2. Pivotal acts have stronger claims of impact, but generally have weaker claims of the sign of that impact—actually realistic pivotal-seeming acts like “unilaterally deploy a friendly-seeming AI singleton” or “institute a stable global totalitarianism” are extremely, existentially dangerous. If someone identifies a pivotal-seeming act that is actually robustly positive, I’ll be the first to sign on.
3. In contrast, gradual steering proposals like “improve AI lab communication” or “improve interpretability” have weaker claims to impact, but stronger claims to being net positive across many possible worlds, and are much less subject to multi-agent problems like races and the unilateralist’s curse.

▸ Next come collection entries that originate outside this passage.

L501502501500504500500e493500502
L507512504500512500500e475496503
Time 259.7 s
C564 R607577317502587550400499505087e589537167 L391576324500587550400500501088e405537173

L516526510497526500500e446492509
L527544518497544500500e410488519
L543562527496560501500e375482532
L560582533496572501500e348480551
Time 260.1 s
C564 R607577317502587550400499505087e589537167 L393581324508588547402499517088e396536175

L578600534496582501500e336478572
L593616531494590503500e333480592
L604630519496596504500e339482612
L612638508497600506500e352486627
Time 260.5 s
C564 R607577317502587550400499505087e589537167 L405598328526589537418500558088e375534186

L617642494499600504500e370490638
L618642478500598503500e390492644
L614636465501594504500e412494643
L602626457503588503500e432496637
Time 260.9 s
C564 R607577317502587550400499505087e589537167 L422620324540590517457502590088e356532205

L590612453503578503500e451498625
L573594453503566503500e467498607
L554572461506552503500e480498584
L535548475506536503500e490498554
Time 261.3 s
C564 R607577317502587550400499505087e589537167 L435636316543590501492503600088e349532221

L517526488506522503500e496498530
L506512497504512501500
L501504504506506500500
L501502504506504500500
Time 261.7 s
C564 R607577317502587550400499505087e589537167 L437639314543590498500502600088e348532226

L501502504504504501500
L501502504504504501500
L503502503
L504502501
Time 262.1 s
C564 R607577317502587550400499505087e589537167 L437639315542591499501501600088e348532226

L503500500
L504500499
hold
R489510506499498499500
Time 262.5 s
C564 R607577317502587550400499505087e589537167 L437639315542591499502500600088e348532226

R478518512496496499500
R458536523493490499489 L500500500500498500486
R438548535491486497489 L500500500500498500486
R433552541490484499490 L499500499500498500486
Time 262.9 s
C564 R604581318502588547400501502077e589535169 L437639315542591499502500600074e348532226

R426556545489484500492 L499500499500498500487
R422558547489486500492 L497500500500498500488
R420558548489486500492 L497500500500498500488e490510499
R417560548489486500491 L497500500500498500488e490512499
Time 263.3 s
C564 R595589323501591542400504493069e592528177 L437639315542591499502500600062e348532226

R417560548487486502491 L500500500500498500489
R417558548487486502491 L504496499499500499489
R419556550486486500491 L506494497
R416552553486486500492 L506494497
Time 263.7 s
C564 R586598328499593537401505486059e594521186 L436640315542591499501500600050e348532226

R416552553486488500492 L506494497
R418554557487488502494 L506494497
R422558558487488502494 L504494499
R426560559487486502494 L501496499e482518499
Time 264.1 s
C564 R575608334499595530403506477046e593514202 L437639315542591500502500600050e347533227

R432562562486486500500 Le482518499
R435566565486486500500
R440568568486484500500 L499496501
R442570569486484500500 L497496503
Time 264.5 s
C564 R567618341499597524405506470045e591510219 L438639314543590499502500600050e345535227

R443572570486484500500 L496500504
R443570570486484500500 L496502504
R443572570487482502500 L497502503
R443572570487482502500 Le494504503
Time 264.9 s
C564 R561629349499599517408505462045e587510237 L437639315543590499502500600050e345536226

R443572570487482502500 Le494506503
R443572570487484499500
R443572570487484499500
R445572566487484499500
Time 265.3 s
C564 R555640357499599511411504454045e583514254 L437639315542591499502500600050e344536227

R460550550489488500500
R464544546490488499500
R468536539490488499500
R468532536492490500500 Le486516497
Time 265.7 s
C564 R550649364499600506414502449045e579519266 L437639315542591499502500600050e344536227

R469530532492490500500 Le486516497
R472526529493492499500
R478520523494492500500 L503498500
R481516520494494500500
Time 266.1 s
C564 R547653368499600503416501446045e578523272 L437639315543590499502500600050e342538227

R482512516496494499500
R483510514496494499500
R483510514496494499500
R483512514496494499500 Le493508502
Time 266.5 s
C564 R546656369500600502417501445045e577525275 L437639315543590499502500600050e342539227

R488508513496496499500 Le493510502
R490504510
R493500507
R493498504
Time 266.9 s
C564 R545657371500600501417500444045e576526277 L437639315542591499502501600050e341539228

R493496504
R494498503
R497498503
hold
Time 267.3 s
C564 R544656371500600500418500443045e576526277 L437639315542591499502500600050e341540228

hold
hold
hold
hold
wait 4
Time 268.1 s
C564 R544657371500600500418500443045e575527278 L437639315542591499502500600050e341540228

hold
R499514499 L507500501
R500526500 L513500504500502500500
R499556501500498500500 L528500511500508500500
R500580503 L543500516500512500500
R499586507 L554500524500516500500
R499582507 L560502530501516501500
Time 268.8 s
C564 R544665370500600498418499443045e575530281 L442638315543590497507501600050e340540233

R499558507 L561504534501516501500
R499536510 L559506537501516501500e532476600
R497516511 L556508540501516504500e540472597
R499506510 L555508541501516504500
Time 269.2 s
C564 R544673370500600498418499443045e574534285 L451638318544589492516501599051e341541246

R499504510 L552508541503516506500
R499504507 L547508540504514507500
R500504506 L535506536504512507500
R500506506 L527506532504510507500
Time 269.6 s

4. True, complete existential safety probably requires some measure of “solving politics” and locking in current human values, hence may not be desirable. Like what if the Long Reflection decides that the negative utilitarians are right and the world should in fact be destroyed? I won’t put high credence on that, but there is some level of accidental existential risk that we should be willing to accept in order to not lock in our values.
- Krieger 4 Oct 2022 1:23 UTC
  1 point
  0
  Parent
  Is it even possible for a non-pivotal act to ever achieve existential security? Even if we max-ed up AI lab communication and had awesome interpretability, that doesn’t help in the long-run given that the amount of minimum resources required to build a misaligned AGI will probably be keep dropping.
  - Ivan Vendrov 4 Oct 2022 2:03 UTC
    1 point
    0
    Parent
    Depends on offense-defense balance, I guess. E.g. if well-intentioned and well-coordinated actors are controlling 90% of AI-relevant compute then it seems plausible that they could defend against 10% of the compute being controlled by misaligned AGI or other bad actors—by denying them resources, by hardening core infrastructure, via MAD, etc.
    - Krieger 4 Oct 2022 7:31 UTC
      1 point
      0
      Parent
      It seems like the exact model which the AI will adopt is kinda confounding my picture when I’m trying to imagine how “existentially secure” a world looks like. I’m current thinking there are two possible existentially secure worlds:
      The obvious one is where all human dependence is removed from setting/modifying the AI’s value system (like CEV, fully value-aligned)—this would look much more unipolar.
      The alternate is for the well-intentioned-and-coordianted group to use a corrigible AI that is aligned with its human instructor. To me, whether this scenario looks existentially secure probably depends on “whether small differences in capability can magnify to great power differences”—if false, it would be much easier for capable groups to defect and make their own corrigible AI push agendas that may not be in favor of humanity’s interest (hence not so existentially secure). If true, then the world would again be more unipolar—and its existential secureness would depend on how value-aligned the humans that are operating the corrigible AI are (I’m guessing this is your offense-defense balance example?)
      So it seems to me that the ideal end game is for humanity to end up with a value-aligned AI, either by starting with it or somehow going through the “dangerous period” of multipolar corrigible AIs and transition to a value-aligned one. Possible pathways (non-exhaustive).
      I’m not sure whether this is a good framing at all (probably isn’t), but simply counting the number of dependencies (without taking into consider how plausible each dependencies are) it just seems to me that humanity’s chances would be better off with a unipolar takeover scenario—either using a value-aligned AI from the start or transitioning into one after a pivotal act.